Scans came back showing nothing new, and nothing grew!! I continue to have thyroid lighting up incl some lymphatic tissue and swelling however TSH and Free T4 are back to normal, probably from steroids. It was biopsied 3 yrs ago, did a full endocrinology workup in Oct/Nov 12 and my doc remains unconcerned - says its Ipi induced. My 4mm brain met is now "tiny", the other went from 6 or 7 mm, depending on which report you read, to 5x3. Also there was no edema, and rad onc said I had it in my spinal cord due to "questionable leptomenengial enhancement over left frontal convexity". He discussed WBR, but we went SRS instead. Now this area is "less prominent". Scary.

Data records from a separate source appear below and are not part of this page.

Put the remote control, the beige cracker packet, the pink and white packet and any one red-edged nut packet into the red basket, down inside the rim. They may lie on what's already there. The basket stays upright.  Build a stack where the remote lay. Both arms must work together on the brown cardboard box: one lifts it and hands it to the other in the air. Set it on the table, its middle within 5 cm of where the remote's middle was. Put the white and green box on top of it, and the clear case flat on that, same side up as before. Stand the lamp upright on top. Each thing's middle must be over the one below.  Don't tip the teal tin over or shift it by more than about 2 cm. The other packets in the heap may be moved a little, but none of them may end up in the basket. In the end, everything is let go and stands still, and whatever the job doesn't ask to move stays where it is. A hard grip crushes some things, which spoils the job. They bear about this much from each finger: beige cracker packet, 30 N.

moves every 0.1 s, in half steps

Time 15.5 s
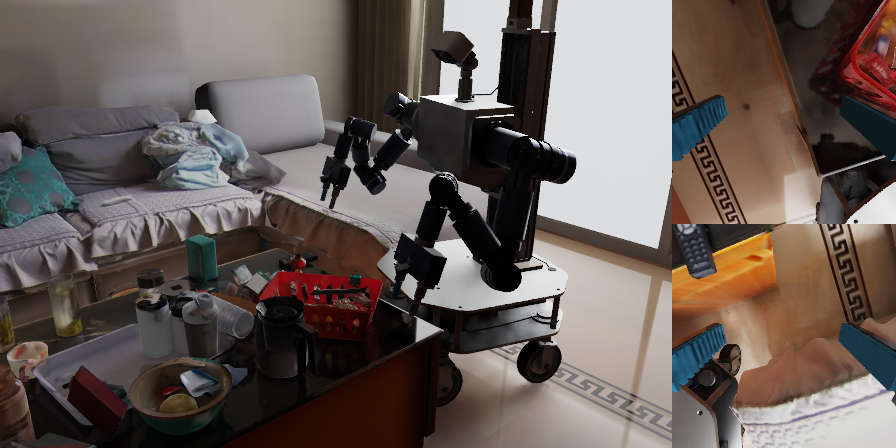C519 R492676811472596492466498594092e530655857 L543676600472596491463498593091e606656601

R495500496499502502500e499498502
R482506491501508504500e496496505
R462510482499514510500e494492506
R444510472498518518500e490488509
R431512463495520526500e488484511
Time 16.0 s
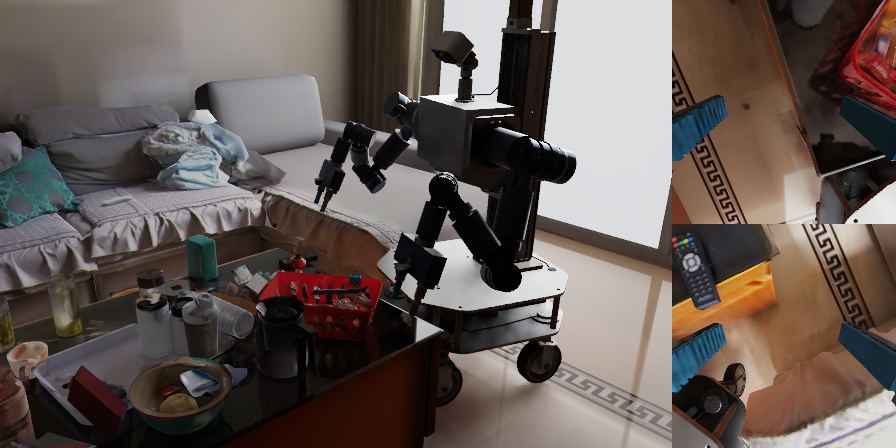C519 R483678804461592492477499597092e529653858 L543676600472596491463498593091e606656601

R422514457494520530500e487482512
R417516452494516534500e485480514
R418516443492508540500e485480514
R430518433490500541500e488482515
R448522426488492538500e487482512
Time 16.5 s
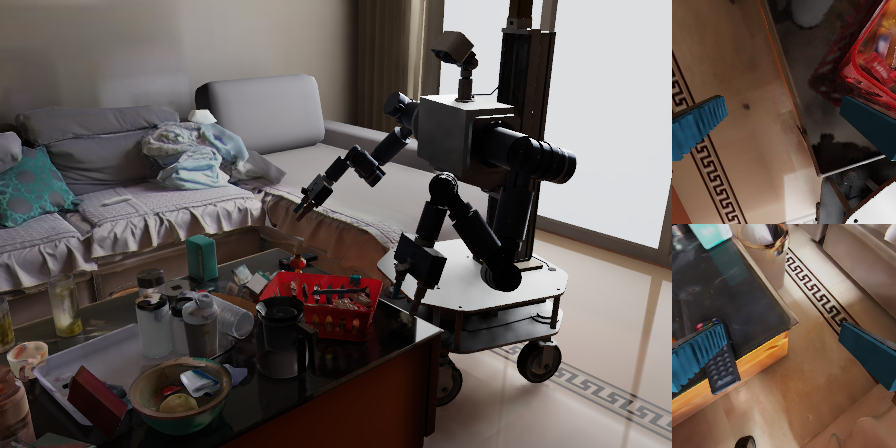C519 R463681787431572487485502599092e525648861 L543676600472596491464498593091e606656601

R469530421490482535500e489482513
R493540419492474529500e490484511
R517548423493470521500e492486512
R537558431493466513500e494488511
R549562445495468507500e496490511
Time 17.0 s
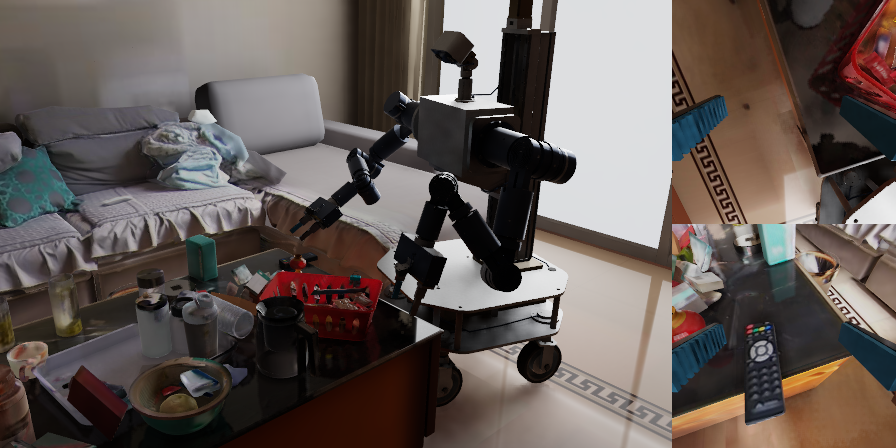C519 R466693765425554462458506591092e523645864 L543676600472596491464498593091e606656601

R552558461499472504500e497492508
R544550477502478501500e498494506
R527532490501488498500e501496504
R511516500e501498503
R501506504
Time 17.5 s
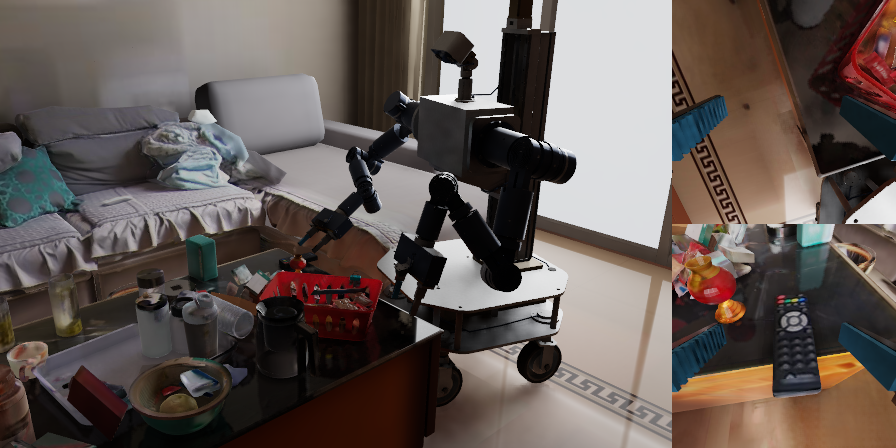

The mass inside my heart had really taken off when I stopped Zel - from 7x11 mm on Sept 29 to 28x41x41mm with decreased heart function in 47 days off Zel. Now function is near normal with mass reduced to 19x30x34.

I have been back on Zel 63 days, actually taking the drug 48 of those days after a 48 day break to start Ipi. Unfortunately there is no way to ever tell if the Ipi worked according to my Dr because of me taking the Zel. Something is working though and for that we are very, very, grateful!!!

I created a Zel timeline w pie charts for my doc to see how much drug I'd taken, and the breaks I'd had. I've started an intermittent schedule of two weeks on/one week off to try to reduce side effects and get me off prednisone. And maybe it will prolong the response. I've been on pred since dec 14 when I was hospitalized for liver toxicity. ALP was 6x normal. Right now ALP is fine, but AST, ALT and Bili are all up and climbing so this is my one week off. Hopefully what held true in those poor little melanoma mice will work for us too. Squeak squeak.

Zel side effects still suck. Period. But I have a lot more energy, overall I feel great, and I'm alive!!!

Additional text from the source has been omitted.